Police faulted in records case

Fee, denial of officers’ video unwarranted, justices say

— The state Supreme Court ruled Thursday that the Jacksonville Police Department violated the state Freedom of Information Act when it denied a woman’s request for police recordings as “too broad or burdensome.”

When Partne Daugherty followed that with a second,even broader request, the department told her she would have to put up a deposit of $2,475 - a fee the Supreme Court found was unwarranted.

Daugherty made her requests in 2010 after being issued a speeding ticket for driving 51 mph in a 35-mph zone.

She asked for the dashboard camera-video footage of two police officers, as well as audio recordings from their body microphones, for a period of weeks around the time she was pulled over.

After her first request, the department sent Daugherty a letter stating that there were more than 400 separate recordings, “duplication of which will take too much time and is too broad a request in nature.”

Justice Donald Corbin wrote in the court’s unanimous decision that the department could have asked Daugherty to make her request more specific but being “broad and burdensome” is not a legal reason for a request to be denied.

“The department’s response, refusing to comply with the request, is in direct conflict with the act and with this court’s case law interpreting the act,” he wrote.

Daugherty was given a video showing her traffic stop, but she has argued that additional videos will show that police radar did not show her speeding. Corbin wrote that her request should have been fulfilled even if the department did not believe the recordings would be relevant.

“The [Freedom of Information Act] does not give the custodian of records the power to pick and choose which requests it may comply with. Nor does the custodian get to choose to release only records it deems relevant, such as the video of Daugherty’s stop in this case,” he wrote.

The court also ruled that the fee the department tried to charge Daugherty was illegal.

According to the ruling, the department arrived at the $2,475 by estimating the number of hours it would take to copy the requested records and multiplying that by the hourly salary of the officer who would do the copying - $27.51 per hour.

Arkansas Code Annotated 25-19-109, the state’s Freedom of Information Act, states that a custodian of records is not required to compile information or create new records if they do not exist.

When a custodian provides copies of a public record in a medium that is “readily available” or in “any format to which it is readily convertible,” the cost of providing the information cannot be more than the actual costs of copying, supplies, equipment and maintenance “not including existing agency personnel time associated with searching for, retrieving, reviewing, or copying the records,” under state law.

But the law has a special provision for electronic records, giving a custodian the option to “tailor electronic data in a particular manner or medium” and to provide the data “in an electronic format to which it is not readily convertible.”

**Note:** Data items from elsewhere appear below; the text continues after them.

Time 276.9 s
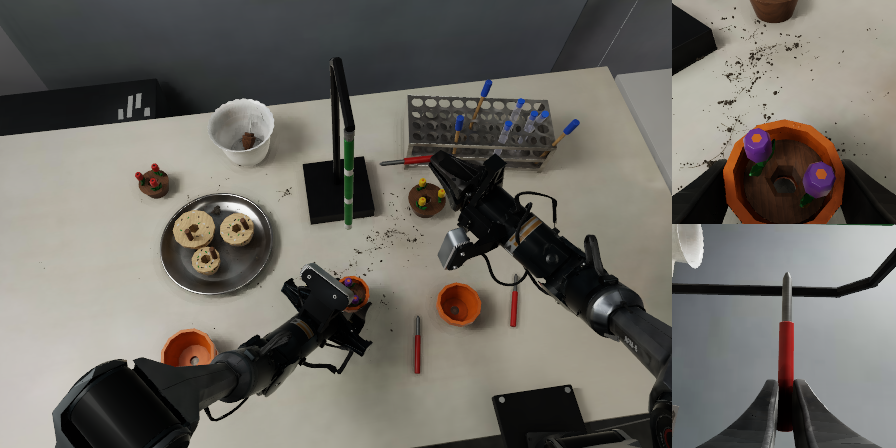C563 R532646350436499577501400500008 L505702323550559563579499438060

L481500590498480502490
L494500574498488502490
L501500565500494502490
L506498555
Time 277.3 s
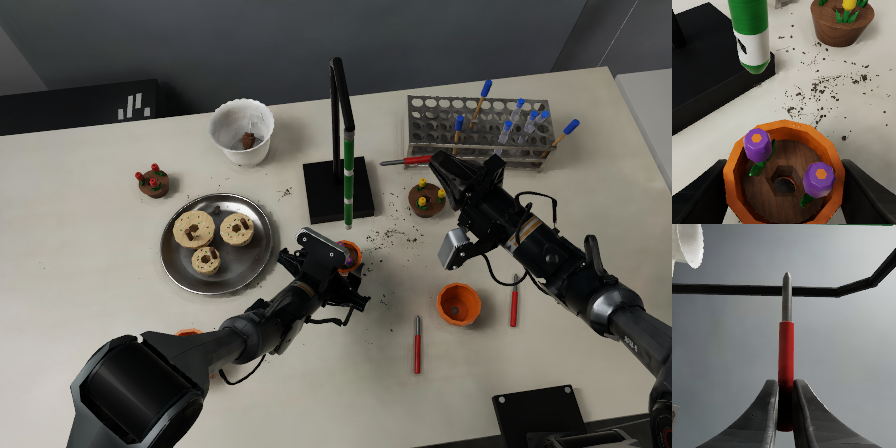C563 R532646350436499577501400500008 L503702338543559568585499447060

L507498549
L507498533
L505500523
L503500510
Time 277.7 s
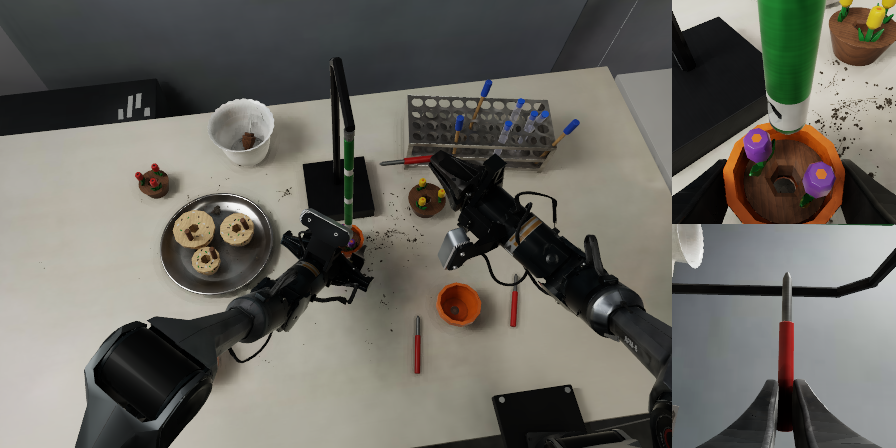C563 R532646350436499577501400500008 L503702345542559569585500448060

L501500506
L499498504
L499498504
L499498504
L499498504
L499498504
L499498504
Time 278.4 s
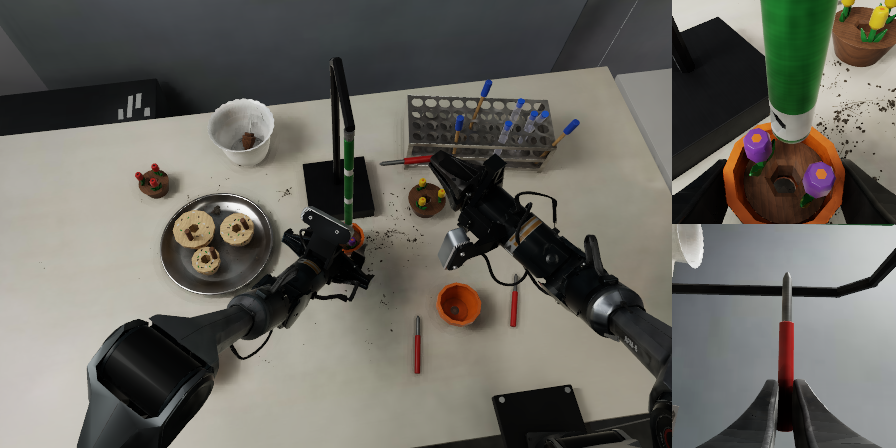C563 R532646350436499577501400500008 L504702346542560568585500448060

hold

In such a case, the custodian can charge for the time an employee spends creating the new record or compiling the data.

The justices agreed with Daugherty’s argument that a custodian can charge for personnel time only in cases where information is requested to be released in a special format and the custodian agrees to go out of his way to compile it.

They also agreed that was not the case for her request - Daugherty was asking for copies of audio and video records that were routinely converted before being saved to a disk, and was not asking for any special type of conversion or compilation.

“Captain [Ken] Boyd’s testimony that he did not have the knowledge to transfer the records via USB to an external hard drive does not equate to a finding that section 25-19-109 applies to make the imposition of a charge acceptable in this circumstance,” Corbin wrote.

The court upheld the circuit court’s ruling that the department did not break the law when it told Daugherty in response to her third request that it had destroyed its video and audio records after 45 days, in keeping with its usual practice.

“Regardless of how improvident the department’s retention policy may be, the question is whether Daugherty proved that the department negligently violated the FOIA,” Corbin wrote. “The circuit court rejected this argument and we cannot say this was error based on the record before us.”

The court said it would not rule on whether the policy violated any state law other than the Freedom of Information Act.

April Kiser, a spokesman for the Jacksonville Police Department, said the department has not yet had a chance to review the ruling.

Daugherty said in an interview Thursday that she believes the ruling is a victory for people trying to access public records.

“A speeding ticket is a minor case. But sometimes there’s a lot more serious issues,” she said.

Daugherty said that’s why she requested dashboard camera video and audio recordings in the case of a Little Rock police officer’s altercation with state Surgeon General Joe Thompson. Thompson said the recordings showed that an officer’s account of the confrontation was not entirely accurate.

In that case, prosecutors agreed to drop a count of attempting to influence a public servant and agreed to withdraw two other misdemeanor counts - disorderly conduct and refusing to submit to arrest.

At the Supreme Court, Daugherty’s case is 11-344, Partne A. Daugherty v. Jacksonville Police Department; Gary Sipes, as Jacksonville Police Chief; and Gary Fletcher; mayor of Jacksonville.